Representative docking solutions of compound 2 taken from clusters 1 (A), 2 (B) and 3 (C). This figure is available in black and white in print and in color at Glycobiology online.

To assess the validity of the binding accommodations obtained for compound 2, 150 ns-long MD simulations were conducted for the three docking solutions reported in Figure 8. During the simulations, the three poses retained their starting interactions with the protein residues involved in the recognition of the trisaccharide portions of compound 2 (Supplementary data, Figure S8). In the case of pose 1, the glycol-split fragment remained within the catalytic site, while the interaction between its carboxylate group and the two glycines 349 and 350 was lost. Pose 2 slightly increased its bent arrangement, strongly interacting with Arg303, which stabilized the neighboring negatively charged groups through salt-bridge interactions. Pose 3, characterized by a disaccharide terminus pointing towards the bulk solvent, conserved the position of the portion interacting with the protein structure, while the solvent-exposed disaccharide terminus rearranged into a new conformation after ∼100 ns.

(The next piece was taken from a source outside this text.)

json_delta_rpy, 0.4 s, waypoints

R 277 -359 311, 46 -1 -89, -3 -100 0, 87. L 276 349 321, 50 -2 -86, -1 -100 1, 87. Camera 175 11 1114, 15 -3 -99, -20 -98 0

The results of MD simulations thus confirmed that roneparstat can interact with heparanase with different binding modes. In some cases, one inhibitor molecule might simultaneously bind both HBDs of the same protein, as seen in poses 1 and 2 of compound 2. In such cases, the stoichiometry of interaction would be 1:1, which is consistent with a dose-inhibition curve showing a Hill coefficient close to 1. Alternatively, one polysaccharide chain might bind only one HBD segment on the heparanase structure (e.g., in pose 3). Given the length of the molecule, in such a case roneparstat could also interact with one HBD segment of another heparanase molecule. Particularly at increasing concentrations of the inhibitor, one protein entity could thus host two fragments belonging to different molecules of roneparstat. This model could provide a possible explanation for the remarkable improvement in fitting, for data points describing the percentage of inhibition of fondaparinux hydrolysis as a function of roneparstat concentration, obtained with the use of two distinct curves for low (≤4 nM, Hill coefficient = 1) and high (≥4 nM, Hill coefficient = 2) inhibitor concentrations. In fact, a Hill coefficient larger than 1 could result from binding of different molecules of inhibitor to different patches on enzyme surface (Prinz and Schönichen 2008), and steep Hill slopes are often observed for aggregating compounds (Acker and Auld 2014).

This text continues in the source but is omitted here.